Ну и пусть, что ж теперь, подумал он в ту минуту, корзинкам потерянным он придумает, как найти замену. Сам, если надо будет, научиться плести, благо, вётел растёт много, прутьев сколько хочешь.
– Не плачь! – сказал он тогда.
И вот он, спустя годы, вновь стоит у ветлы. Там, где они встречались.
И почему-то только теперь, когда нахлынули и обдали жаром прошлого воспоминания, Михась осознал простую мысль. Она была страшна в этой простоте, но уже не пугала. Жизнь прошла. Она вся – там. Ни сейчас, ни впереди уже ничего нет. Это не жизнь уже. Незачем уже гнаться, ничего не исправить. И уж что он точно теперь не станет делать, так это ходить по дворам, мучить себя и людей, собирать треклятые налоги. Михась докурил, сплюнул, и, подойдя к неуклюже выпирающему из земли, словно голое колено, корню ветлы, положил книгу учёта.
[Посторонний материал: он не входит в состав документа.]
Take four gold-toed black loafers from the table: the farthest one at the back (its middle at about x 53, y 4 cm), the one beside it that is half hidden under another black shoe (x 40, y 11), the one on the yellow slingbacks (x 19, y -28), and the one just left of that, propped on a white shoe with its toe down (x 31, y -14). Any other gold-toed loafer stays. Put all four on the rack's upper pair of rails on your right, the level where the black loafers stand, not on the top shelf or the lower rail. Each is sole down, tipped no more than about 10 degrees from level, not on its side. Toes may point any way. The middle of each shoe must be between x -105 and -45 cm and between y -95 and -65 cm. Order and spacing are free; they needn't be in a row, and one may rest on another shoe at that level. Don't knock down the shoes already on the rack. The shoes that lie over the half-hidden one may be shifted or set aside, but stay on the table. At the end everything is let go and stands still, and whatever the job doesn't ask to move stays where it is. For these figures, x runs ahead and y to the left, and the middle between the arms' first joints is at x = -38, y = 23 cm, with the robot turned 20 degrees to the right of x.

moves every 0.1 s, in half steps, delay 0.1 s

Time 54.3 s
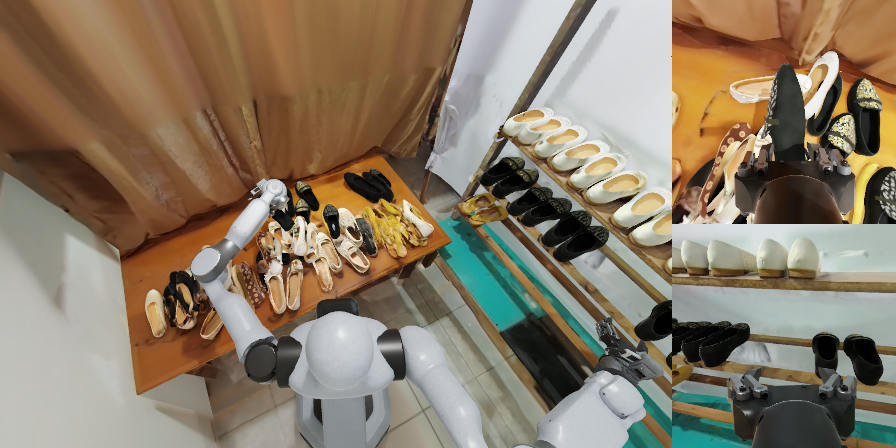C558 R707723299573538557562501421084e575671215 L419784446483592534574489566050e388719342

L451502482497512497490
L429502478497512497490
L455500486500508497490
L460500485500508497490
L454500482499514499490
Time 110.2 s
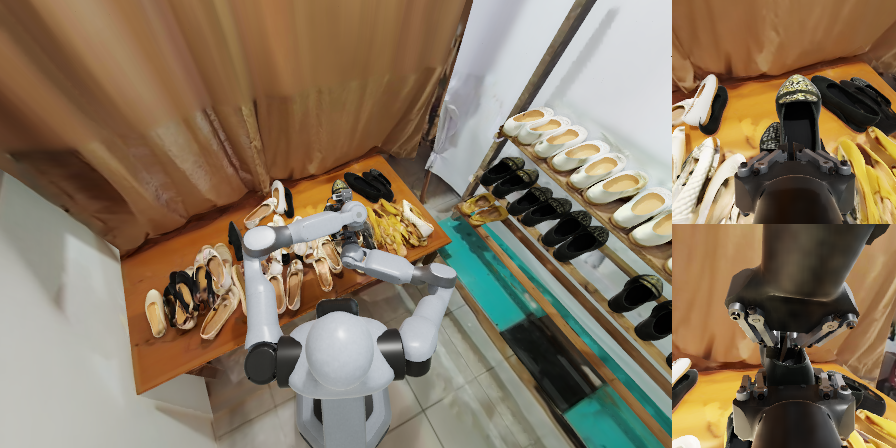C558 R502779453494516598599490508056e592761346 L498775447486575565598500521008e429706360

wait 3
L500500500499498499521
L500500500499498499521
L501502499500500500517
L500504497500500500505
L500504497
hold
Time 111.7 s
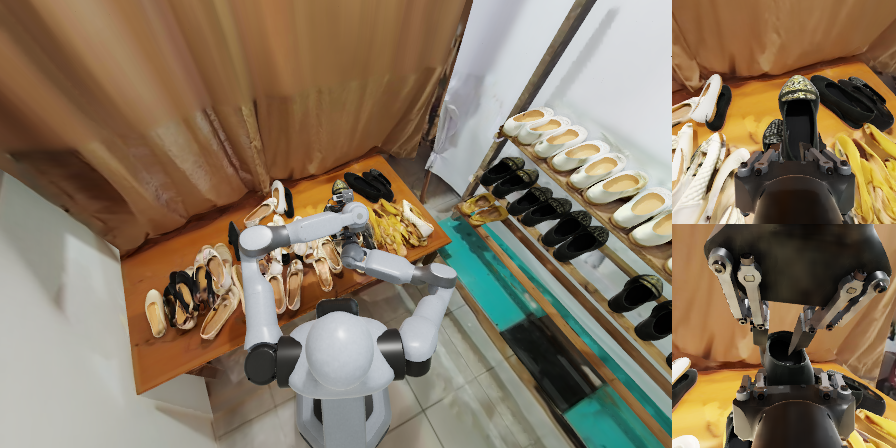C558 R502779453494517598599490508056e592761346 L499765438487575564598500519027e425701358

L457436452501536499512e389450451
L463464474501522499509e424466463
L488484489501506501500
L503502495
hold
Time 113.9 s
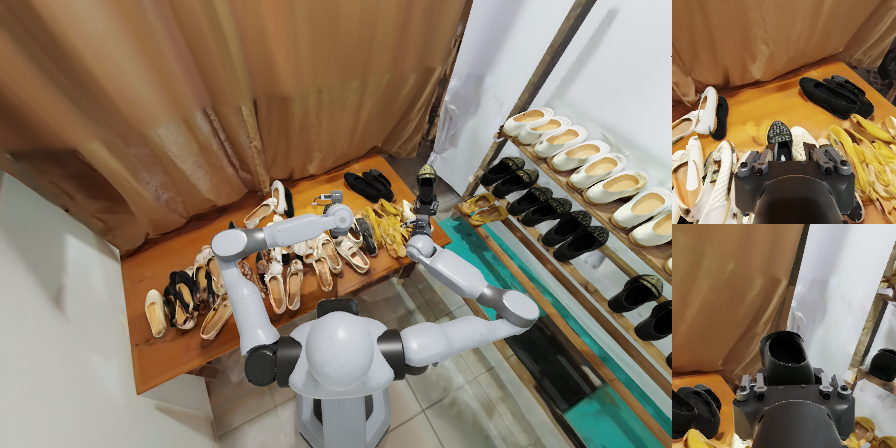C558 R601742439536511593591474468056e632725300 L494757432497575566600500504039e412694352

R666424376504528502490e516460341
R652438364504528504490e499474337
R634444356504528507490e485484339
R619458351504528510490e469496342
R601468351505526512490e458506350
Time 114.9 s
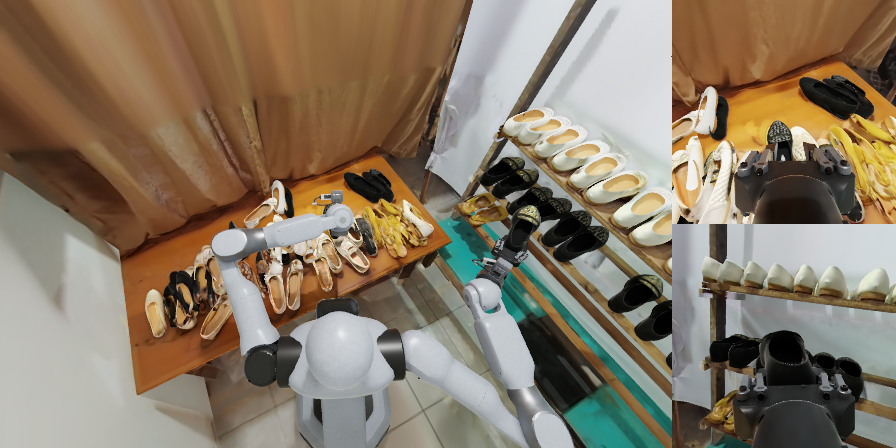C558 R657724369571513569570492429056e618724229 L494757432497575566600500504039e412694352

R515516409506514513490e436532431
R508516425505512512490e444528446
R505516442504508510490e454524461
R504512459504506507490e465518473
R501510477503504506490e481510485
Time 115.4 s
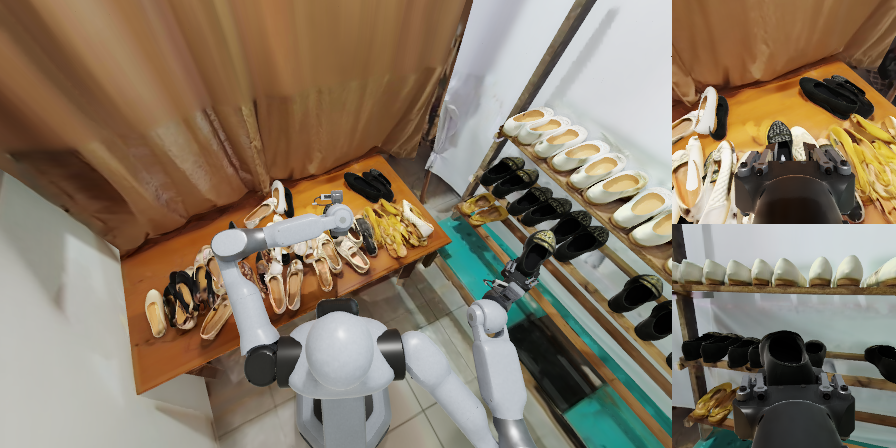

Посмотрев на пепельное небо, пошёл дальше. Думать о том, что за оставленную книгу его могут расстрелять, что любой из крестьян заплатит щедро, лишь бы в столбцах напротив его домовладения стояли «правильные» цифры…
Он брёл домой, вспоминая, с каким трудом добился, чтобы отец позволил взять в жёны Петруню. Девушка из нищей семьи, им не ровня – у них ведь тогда ещё мельница была. Батька не сразу, не вдруг, но смилостивился. Видать, учёл в уме то, что девка скромная и работящая, а это, пожалуй, важнее всего. Правда, со сватами так и не сдружился, в помощи не отказывал, зерна или муки давал, но тепла и дружбы меж ними не водилось. Да что уж старое поминать.
Он вновь обернулся к старой некрасивой ветле. Дерево напоминало его жизнь.
– Хоть бы молния тебя сразила, а то всё стоишь! – сказал Михась.
– Ирод, хайло проклятое, кабы провалиться тебе! Креста на тебе нет! Да как ты только можешь так! – бабка Лукерья бежала с криком. Поначалу староста решил, что ругань обращена к нему. Ведь выгребли полицаи все её запасы, оставив её и внучку ни с чем. Она плакала, а Михась только мычал и записывал тогда в толстую книгу. Ну и пусть ударит его, прямо сейчас, и прямо по щекам! Что делать ему. Извиняться не стает, глупо и поздно.